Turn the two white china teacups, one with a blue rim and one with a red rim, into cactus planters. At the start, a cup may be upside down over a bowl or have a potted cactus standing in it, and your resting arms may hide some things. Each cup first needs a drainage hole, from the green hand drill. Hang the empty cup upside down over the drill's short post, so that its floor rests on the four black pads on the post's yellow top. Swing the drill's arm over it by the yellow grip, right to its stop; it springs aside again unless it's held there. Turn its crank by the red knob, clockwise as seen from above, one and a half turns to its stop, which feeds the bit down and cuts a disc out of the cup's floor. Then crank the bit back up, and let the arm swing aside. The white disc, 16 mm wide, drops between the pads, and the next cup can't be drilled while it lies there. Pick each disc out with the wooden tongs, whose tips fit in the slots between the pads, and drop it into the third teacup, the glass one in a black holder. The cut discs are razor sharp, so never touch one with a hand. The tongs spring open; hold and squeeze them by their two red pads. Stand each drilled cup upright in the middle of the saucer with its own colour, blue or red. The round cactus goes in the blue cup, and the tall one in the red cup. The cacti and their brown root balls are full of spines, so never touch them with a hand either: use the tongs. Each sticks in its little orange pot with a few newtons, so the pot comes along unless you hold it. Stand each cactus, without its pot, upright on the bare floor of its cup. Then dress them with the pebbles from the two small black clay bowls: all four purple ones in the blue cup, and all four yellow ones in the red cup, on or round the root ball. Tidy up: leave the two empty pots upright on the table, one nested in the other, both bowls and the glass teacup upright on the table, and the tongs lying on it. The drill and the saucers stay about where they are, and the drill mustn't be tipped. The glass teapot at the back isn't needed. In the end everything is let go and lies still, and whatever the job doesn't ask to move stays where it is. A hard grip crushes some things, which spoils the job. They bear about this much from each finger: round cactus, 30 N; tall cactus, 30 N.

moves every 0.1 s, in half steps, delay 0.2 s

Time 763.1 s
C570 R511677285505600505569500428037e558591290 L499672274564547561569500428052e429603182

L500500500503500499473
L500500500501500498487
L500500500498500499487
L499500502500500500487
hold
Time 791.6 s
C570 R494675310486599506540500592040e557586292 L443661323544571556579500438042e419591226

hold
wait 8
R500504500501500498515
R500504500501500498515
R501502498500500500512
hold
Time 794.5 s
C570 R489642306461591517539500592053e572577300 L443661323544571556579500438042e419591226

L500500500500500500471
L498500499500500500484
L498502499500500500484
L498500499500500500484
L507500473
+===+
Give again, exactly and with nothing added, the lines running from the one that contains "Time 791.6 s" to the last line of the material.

Time 791.6 s
C570 R494675310486599506540500592040e557586292 L443661323544571556579500438042e419591226

hold
wait 8
R500504500501500498515
R500504500501500498515
R501502498500500500512
hold
Time 794.5 s
C570 R489642306461591517539500592053e572577300 L443661323544571556579500438042e419591226

L500500500500500500471
L498500499500500500484
L498502499500500500484
L498500499500500500484
L507500473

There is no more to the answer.